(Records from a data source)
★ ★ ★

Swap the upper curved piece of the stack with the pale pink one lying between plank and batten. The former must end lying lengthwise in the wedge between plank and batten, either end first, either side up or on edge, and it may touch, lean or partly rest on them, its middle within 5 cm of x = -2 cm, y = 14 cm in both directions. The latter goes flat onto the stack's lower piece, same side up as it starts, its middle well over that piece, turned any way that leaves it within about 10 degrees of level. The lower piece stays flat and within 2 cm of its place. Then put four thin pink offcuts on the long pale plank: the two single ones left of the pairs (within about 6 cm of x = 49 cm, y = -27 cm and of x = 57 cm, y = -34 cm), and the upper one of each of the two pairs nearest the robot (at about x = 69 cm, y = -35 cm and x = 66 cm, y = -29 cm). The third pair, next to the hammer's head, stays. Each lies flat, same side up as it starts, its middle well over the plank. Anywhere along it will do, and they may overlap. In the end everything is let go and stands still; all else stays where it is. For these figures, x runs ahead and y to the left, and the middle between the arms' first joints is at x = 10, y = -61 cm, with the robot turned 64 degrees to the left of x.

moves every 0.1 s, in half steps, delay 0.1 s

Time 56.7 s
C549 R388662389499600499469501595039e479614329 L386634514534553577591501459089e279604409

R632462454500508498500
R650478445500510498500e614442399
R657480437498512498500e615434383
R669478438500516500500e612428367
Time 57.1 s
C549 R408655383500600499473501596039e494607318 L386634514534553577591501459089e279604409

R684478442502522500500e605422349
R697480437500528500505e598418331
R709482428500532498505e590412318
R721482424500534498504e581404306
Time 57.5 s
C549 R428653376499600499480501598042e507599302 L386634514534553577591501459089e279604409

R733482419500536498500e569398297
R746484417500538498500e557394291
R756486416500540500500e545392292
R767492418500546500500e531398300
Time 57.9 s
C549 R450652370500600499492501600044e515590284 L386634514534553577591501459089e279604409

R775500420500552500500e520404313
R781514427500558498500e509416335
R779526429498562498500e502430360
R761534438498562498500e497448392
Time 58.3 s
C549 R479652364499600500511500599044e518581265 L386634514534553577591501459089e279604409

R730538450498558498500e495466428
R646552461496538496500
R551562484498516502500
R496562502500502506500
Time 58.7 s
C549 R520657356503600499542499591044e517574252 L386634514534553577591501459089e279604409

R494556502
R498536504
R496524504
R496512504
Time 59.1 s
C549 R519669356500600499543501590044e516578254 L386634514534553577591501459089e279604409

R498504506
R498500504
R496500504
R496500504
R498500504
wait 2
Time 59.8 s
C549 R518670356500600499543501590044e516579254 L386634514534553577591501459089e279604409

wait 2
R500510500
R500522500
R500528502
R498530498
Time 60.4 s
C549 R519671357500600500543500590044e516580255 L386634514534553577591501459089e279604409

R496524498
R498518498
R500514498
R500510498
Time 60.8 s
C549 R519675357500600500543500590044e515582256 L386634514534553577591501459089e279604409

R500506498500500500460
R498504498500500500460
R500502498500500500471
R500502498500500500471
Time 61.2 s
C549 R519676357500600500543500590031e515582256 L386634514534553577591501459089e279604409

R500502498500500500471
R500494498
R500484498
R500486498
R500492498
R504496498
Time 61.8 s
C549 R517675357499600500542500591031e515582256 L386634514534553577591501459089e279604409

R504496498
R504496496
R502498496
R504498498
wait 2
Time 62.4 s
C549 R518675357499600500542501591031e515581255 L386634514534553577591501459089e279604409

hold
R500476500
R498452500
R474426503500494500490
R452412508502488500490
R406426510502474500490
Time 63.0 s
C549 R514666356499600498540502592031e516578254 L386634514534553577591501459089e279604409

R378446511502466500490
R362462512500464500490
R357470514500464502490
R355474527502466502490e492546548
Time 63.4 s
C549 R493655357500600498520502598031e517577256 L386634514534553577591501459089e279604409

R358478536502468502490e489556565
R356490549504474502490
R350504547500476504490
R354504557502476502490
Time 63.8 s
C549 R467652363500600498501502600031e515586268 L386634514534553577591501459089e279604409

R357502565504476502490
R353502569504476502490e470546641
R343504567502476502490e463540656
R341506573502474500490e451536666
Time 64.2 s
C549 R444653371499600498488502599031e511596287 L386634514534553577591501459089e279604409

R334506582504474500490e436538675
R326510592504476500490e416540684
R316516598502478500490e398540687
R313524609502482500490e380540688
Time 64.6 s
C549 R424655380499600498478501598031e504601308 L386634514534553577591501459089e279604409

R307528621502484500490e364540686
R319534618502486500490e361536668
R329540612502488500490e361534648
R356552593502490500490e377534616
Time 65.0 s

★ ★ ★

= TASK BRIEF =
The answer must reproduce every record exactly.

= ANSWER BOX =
Swap the upper curved piece of the stack with the pale pink one lying between plank and batten. The former must end lying lengthwise in the wedge between plank and batten, either end first, either side up or on edge, and it may touch, lean or partly rest on them, its middle within 5 cm of x = -2 cm, y = 14 cm in both directions. The latter goes flat onto the stack's lower piece, same side up as it starts, its middle well over that piece, turned any way that leaves it within about 10 degrees of level. The lower piece stays flat and within 2 cm of its place. Then put four thin pink offcuts on the long pale plank: the two single ones left of the pairs (within about 6 cm of x = 49 cm, y = -27 cm and of x = 57 cm, y = -34 cm), and the upper one of each of the two pairs nearest the robot (at about x = 69 cm, y = -35 cm and x = 66 cm, y = -29 cm). The third pair, next to the hammer's head, stays. Each lies flat, same side up as it starts, its middle well over the plank. Anywhere along it will do, and they may overlap. In the end everything is let go and stands still; all else stays where it is. For these figures, x runs ahead and y to the left, and the middle between the arms' first joints is at x = 10, y = -61 cm, with the robot turned 64 degrees to the left of x.

moves every 0.1 s, in half steps, delay 0.1 s

Time 56.7 s
C549 R388662389499600499469501595039e479614329 L386634514534553577591501459089e279604409

R632462454500508498500
R650478445500510498500e614442399
R657480437498512498500e615434383
R669478438500516500500e612428367
Time 57.1 s
C549 R408655383500600499473501596039e494607318 L386634514534553577591501459089e279604409

R684478442502522500500e605422349
R697480437500528500505e598418331
R709482428500532498505e590412318
R721482424500534498504e581404306
Time 57.5 s
C549 R428653376499600499480501598042e507599302 L386634514534553577591501459089e279604409

R733482419500536498500e569398297
R746484417500538498500e557394291
R756486416500540500500e545392292
R767492418500546500500e531398300
Time 57.9 s
C549 R450652370500600499492501600044e515590284 L386634514534553577591501459089e279604409

R775500420500552500500e520404313
R781514427500558498500e509416335
R779526429498562498500e502430360
R761534438498562498500e497448392
Time 58.3 s
C549 R479652364499600500511500599044e518581265 L386634514534553577591501459089e279604409

R730538450498558498500e495466428
R646552461496538496500
R551562484498516502500
R496562502500502506500
Time 58.7 s
C549 R520657356503600499542499591044e517574252 L386634514534553577591501459089e279604409

R494556502
R498536504
R496524504
R496512504
Time 59.1 s
C549 R519669356500600499543501590044e516578254 L386634514534553577591501459089e279604409

R498504506
R498500504
R496500504
R496500504
R498500504
wait 2
Time 59.8 s
C549 R518670356500600499543501590044e516579254 L386634514534553577591501459089e279604409

wait 2
R500510500
R500522500
R500528502
R498530498
Time 60.4 s
C549 R519671357500600500543500590044e516580255 L386634514534553577591501459089e279604409

R496524498
R498518498
R500514498
R500510498
Time 60.8 s
C549 R519675357500600500543500590044e515582256 L386634514534553577591501459089e279604409

R500506498500500500460
R498504498500500500460
R500502498500500500471
R500502498500500500471
Time 61.2 s
C549 R519676357500600500543500590031e515582256 L386634514534553577591501459089e279604409

R500502498500500500471
R500494498
R500484498
R500486498
R500492498
R504496498
Time 61.8 s
C549 R517675357499600500542500591031e515582256 L386634514534553577591501459089e279604409

R504496498
R504496496
R502498496
R504498498
wait 2
Time 62.4 s
C549 R518675357499600500542501591031e515581255 L386634514534553577591501459089e279604409

hold
R500476500
R498452500
R474426503500494500490
R452412508502488500490
R406426510502474500490
Time 63.0 s
C549 R514666356499600498540502592031e516578254 L386634514534553577591501459089e279604409

R378446511502466500490
R362462512500464500490
R357470514500464502490
R355474527502466502490e492546548
Time 63.4 s
C549 R493655357500600498520502598031e517577256 L386634514534553577591501459089e279604409

R358478536502468502490e489556565
R356490549504474502490
R350504547500476504490
R354504557502476502490
Time 63.8 s
C549 R467652363500600498501502600031e515586268 L386634514534553577591501459089e279604409

R357502565504476502490
R353502569504476502490e470546641
R343504567502476502490e463540656
R341506573502474500490e451536666
Time 64.2 s
C549 R444653371499600498488502599031e511596287 L386634514534553577591501459089e279604409

R334506582504474500490e436538675
R326510592504476500490e416540684
R316516598502478500490e398540687
R313524609502482500490e380540688
Time 64.6 s
C549 R424655380499600498478501598031e504601308 L386634514534553577591501459089e279604409

R307528621502484500490e364540686
R319534618502486500490e361536668
R329540612502488500490e361534648
R356552593502490500490e377534616
Time 65.0 s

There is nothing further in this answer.